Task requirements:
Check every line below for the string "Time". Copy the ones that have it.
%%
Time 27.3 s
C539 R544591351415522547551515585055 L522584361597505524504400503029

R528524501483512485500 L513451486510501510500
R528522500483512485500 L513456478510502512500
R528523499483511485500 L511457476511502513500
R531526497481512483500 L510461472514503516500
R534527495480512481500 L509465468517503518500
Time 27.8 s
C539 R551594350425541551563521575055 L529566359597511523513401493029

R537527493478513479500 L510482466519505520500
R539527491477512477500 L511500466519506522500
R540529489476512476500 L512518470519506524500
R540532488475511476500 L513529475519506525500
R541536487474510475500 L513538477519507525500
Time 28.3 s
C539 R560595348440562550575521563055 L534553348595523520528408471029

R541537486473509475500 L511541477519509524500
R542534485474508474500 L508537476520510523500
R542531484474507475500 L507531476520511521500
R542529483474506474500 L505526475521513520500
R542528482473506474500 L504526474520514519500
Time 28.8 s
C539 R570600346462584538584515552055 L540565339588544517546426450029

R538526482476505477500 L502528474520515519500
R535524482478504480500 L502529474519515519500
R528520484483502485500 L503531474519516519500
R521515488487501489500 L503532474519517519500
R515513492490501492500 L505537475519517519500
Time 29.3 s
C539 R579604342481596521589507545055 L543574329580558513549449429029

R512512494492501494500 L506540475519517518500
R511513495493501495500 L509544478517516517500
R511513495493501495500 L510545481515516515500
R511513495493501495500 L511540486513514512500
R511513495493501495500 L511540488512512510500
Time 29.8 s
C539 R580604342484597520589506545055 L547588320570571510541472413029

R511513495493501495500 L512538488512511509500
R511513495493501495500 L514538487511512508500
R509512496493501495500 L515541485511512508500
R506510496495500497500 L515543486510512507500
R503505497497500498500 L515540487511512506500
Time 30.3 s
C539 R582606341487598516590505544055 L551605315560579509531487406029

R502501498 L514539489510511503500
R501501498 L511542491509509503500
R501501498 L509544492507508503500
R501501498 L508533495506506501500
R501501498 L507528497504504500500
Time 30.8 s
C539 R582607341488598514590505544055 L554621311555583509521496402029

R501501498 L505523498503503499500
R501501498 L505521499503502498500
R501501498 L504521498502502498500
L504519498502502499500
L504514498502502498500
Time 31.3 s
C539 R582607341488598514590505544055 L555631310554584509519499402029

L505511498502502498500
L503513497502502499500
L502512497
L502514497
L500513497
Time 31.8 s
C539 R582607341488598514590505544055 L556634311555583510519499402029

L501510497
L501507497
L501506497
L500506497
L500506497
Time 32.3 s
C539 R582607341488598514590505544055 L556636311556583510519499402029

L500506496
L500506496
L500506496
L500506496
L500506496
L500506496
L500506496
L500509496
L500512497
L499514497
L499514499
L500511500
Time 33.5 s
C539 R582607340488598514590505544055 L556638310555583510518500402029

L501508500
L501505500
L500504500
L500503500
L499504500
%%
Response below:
Time 27.3 s
Time 27.8 s
Time 28.3 s
Time 28.8 s
Time 29.3 s
Time 29.8 s
Time 30.3 s
Time 30.8 s
Time 31.3 s
Time 31.8 s
Time 32.3 s
Time 33.5 s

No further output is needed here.